As the COVID pandemic swept the world in 2020 and changed the way we travel and do business, other disruptions happened too: large wildfires driven by climate change, and a volatile domestic political scene pressured corporate policies over diversity and other social issues — and that’s just what happened in the United States.
The long simmering trade and political tensions between the United States and China; Brexit; chronic instability in the Middle East; even looming bankruptcy of Chinese real estate Evergrande with its $300 billion in off-balance sheet debt — the list of geopolitical risks is endless.
Globalization means that the decisions made by business leaders and policy makers in one country can hugely affect financial markets in another country; everything is connected. This is especially true for large countries such as the United States and China, which are home to a majority of the world’s largest companies.
If global business affairs seem far removed from your own boardroom, you may want to spend time researching how your business is connected to the rest of the world, and just how economic uncertainty in, say, Brazil might affect your bottom line.
Whether your business is a Fortune 500 company or a flexible upstart, it pays dividends to keep one eye on geopolitics and gain a better understanding of how events far away can hit your company today.
Seven Top Geopolitical Risk Factors
Geopolitical risks are beyond our control: wildfire smoke might shut down the airport or a political uprising will suddenly blossom into a full blown revolution. These things happen, and can feel overwhelming.
The one thing a company can do is be better prepared. Yes, risk assessment can be difficult during these volatile times, but the good news is that you don’t have to be an expert on global risk management and political risk identification to limit your level of risk exposure.
Domestic Political Events in Other Countries
Latin America is primed to be a source of unrest because of upcoming elections in Argentina, Mexico, Chile, Brazil and other countries.

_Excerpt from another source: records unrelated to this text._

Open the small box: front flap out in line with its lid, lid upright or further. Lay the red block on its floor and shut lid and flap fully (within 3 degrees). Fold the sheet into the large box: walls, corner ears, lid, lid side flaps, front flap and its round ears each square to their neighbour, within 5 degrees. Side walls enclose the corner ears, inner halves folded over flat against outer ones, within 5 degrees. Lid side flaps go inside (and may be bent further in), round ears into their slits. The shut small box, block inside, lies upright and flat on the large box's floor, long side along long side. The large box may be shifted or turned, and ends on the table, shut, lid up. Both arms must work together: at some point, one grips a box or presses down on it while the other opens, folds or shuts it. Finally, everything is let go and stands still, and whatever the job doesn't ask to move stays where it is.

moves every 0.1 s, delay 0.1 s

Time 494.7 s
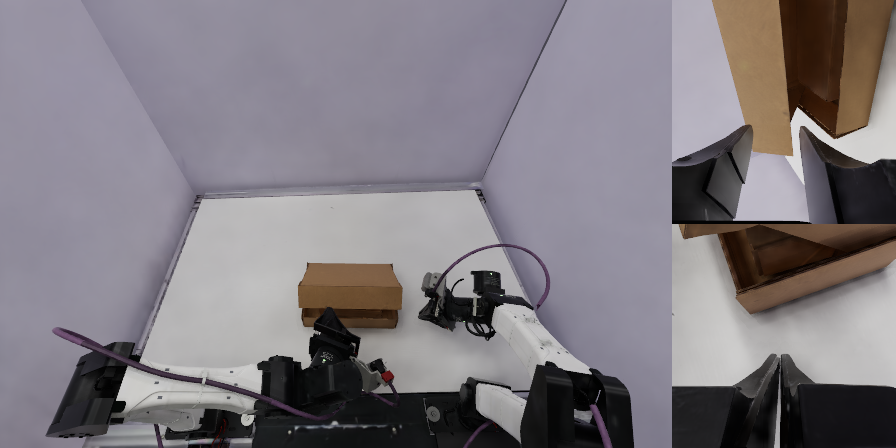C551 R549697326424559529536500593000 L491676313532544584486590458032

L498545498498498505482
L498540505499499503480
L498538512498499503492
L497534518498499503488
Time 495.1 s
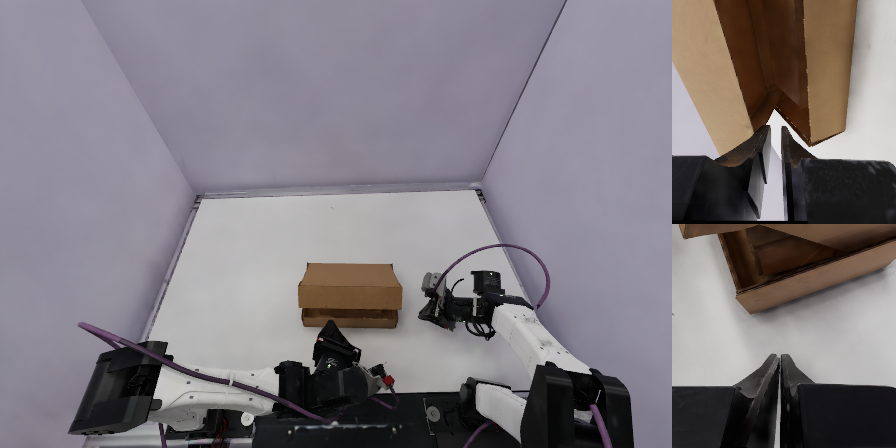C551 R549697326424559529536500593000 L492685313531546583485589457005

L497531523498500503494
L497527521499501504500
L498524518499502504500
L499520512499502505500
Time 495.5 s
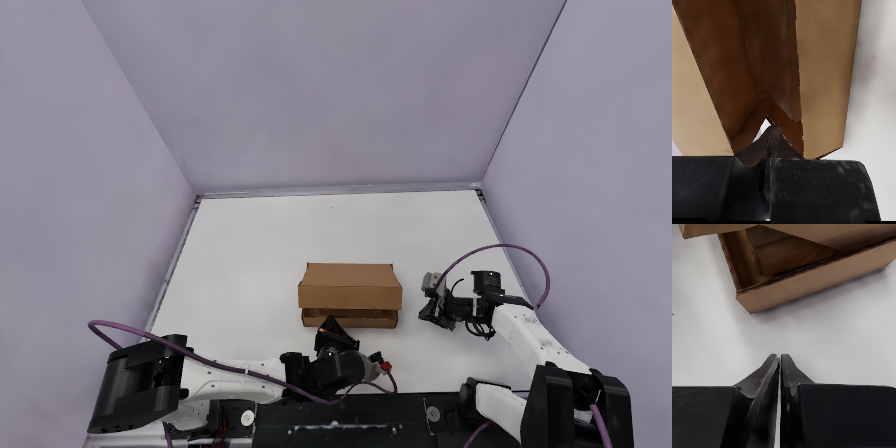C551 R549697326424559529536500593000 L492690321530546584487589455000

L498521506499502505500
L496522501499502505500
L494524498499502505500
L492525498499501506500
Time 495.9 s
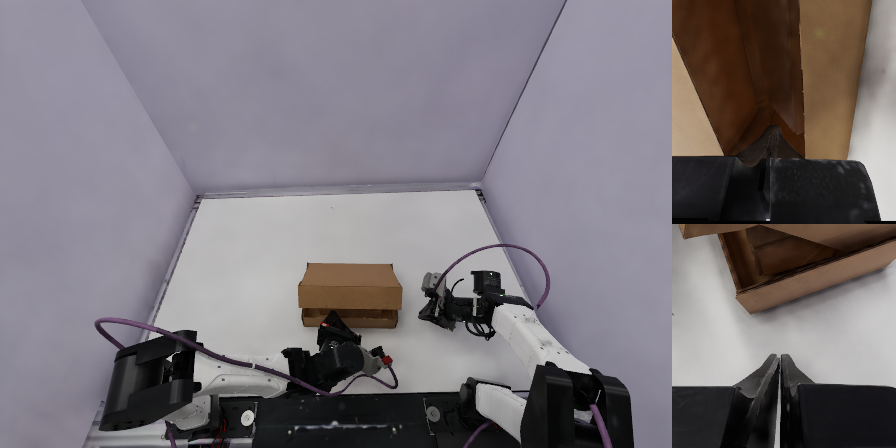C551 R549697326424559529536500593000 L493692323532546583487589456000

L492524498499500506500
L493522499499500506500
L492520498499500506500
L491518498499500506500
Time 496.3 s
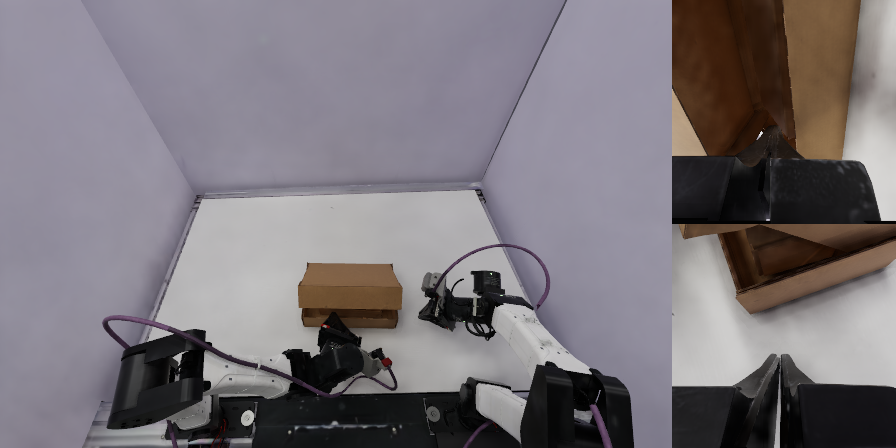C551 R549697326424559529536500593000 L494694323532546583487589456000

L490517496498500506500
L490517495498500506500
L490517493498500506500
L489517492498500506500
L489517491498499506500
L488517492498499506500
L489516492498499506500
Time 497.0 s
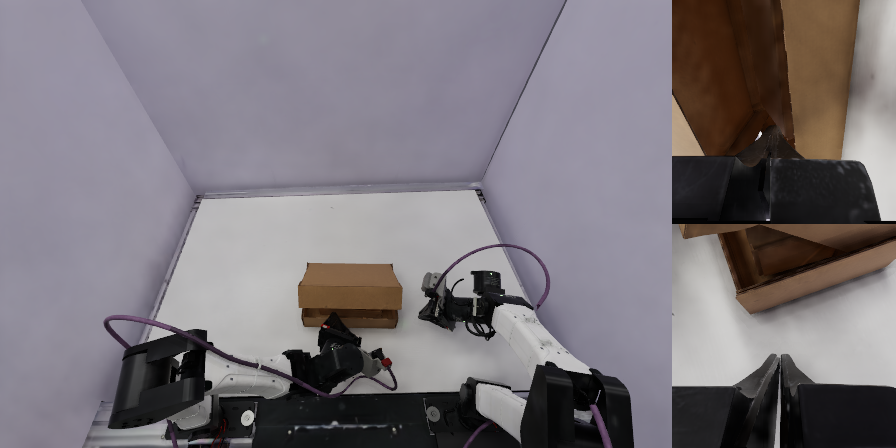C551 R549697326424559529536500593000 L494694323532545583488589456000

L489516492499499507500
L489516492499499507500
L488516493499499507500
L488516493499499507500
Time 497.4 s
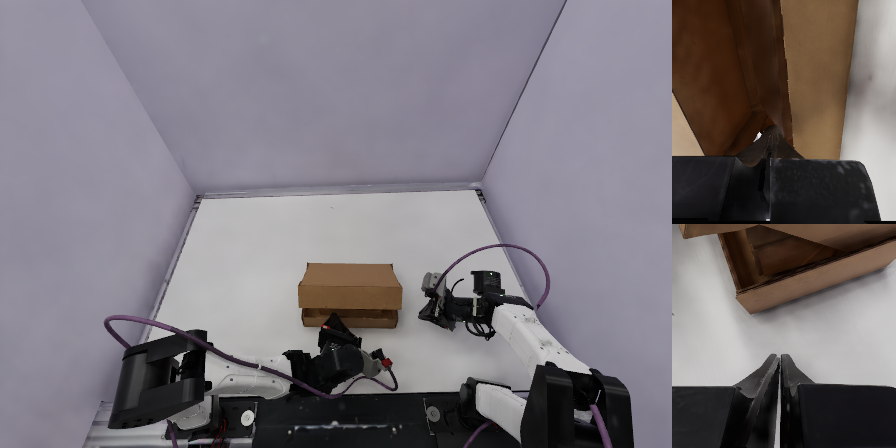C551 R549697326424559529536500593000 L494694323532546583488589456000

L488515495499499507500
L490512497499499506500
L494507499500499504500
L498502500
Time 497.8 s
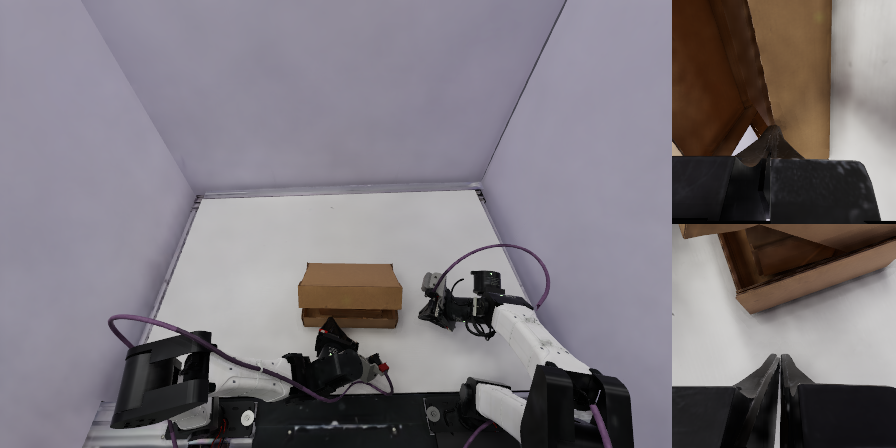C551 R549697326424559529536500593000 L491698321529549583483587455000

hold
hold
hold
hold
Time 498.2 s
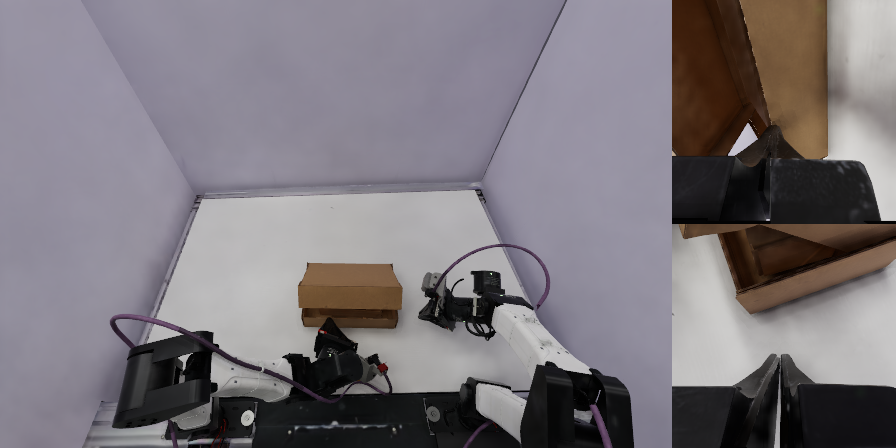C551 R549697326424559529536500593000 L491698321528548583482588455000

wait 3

Combined with the COVID crisis there, that can create a volatile climate that may hurt local financial markets and cross border trading.
Volatility in oil prices is another sore point. The Middle East is facing many challenges, including falling prices on oil and other petroleum products in 2020 thanks to the pandemic driving down consumption. (The price is back up in 2021.) This leaves oil producing nations such as Iraq facing some potential huge financial problems.

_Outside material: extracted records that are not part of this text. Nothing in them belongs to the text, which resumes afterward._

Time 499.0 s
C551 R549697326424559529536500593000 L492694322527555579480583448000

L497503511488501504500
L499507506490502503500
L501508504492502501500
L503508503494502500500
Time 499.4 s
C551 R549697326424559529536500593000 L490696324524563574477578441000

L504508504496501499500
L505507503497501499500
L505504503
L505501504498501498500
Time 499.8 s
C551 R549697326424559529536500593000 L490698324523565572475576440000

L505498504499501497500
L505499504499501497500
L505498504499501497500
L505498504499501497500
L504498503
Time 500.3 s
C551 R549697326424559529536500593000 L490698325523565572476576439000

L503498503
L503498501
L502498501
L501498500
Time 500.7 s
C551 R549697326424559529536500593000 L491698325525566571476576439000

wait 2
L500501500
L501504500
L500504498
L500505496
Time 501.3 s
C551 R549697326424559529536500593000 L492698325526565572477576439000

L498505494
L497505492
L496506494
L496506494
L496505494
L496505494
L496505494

Cyberattacks and Lack of Cybercrime Enforcement
An attack on multinational IAAS (Internet as a service or cloud computing companies) may implicate clients on many continents. A hack in India may slow all your receivables in Chicago by days or weeks, presenting a high level of economic risk.

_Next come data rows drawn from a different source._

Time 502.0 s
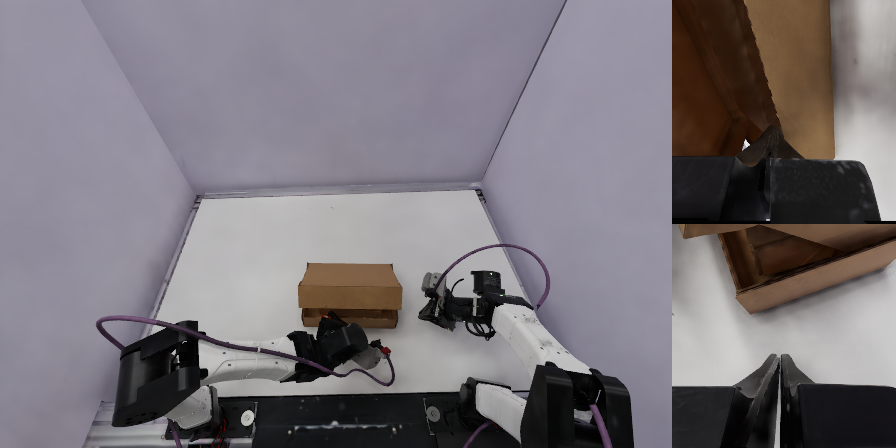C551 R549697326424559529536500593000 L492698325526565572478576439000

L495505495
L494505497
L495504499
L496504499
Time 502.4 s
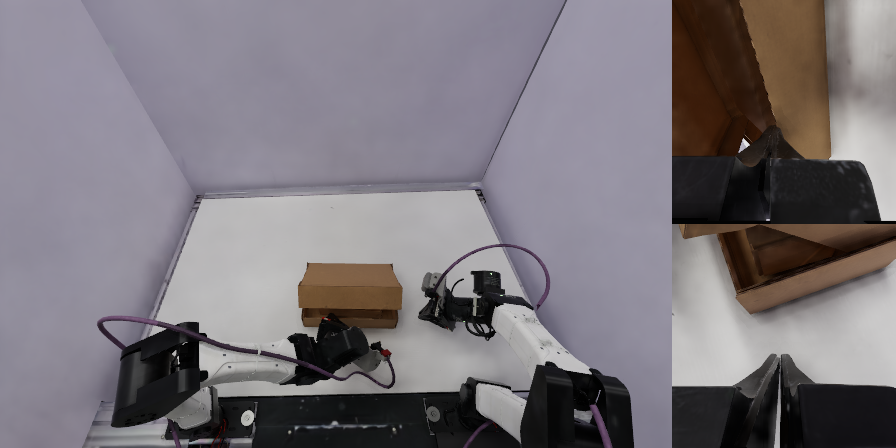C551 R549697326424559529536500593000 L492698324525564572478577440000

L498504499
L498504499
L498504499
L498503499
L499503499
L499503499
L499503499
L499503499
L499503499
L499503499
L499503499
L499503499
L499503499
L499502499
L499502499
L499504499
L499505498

Cybersecurity is also hampered by a lack of international rules, regulations and agreements, making it easy for hackers to exploit the volatility of the cybersecurity world.
Tradewars and Political Events That Change Tariffs and Import/Export Rules
When Britain left the European Union, cross-border trade, customs and tariffs were thrown into a whirlwind that remains unsorted.
Tensions between the United States and China continue to grow and create a high level of enterprise risk and political instability. Human rights issues continue to surface in China, which is showing few signs of political change. Trade sanctions by the United States may have short-term effects, but do little to stabilize the business environment.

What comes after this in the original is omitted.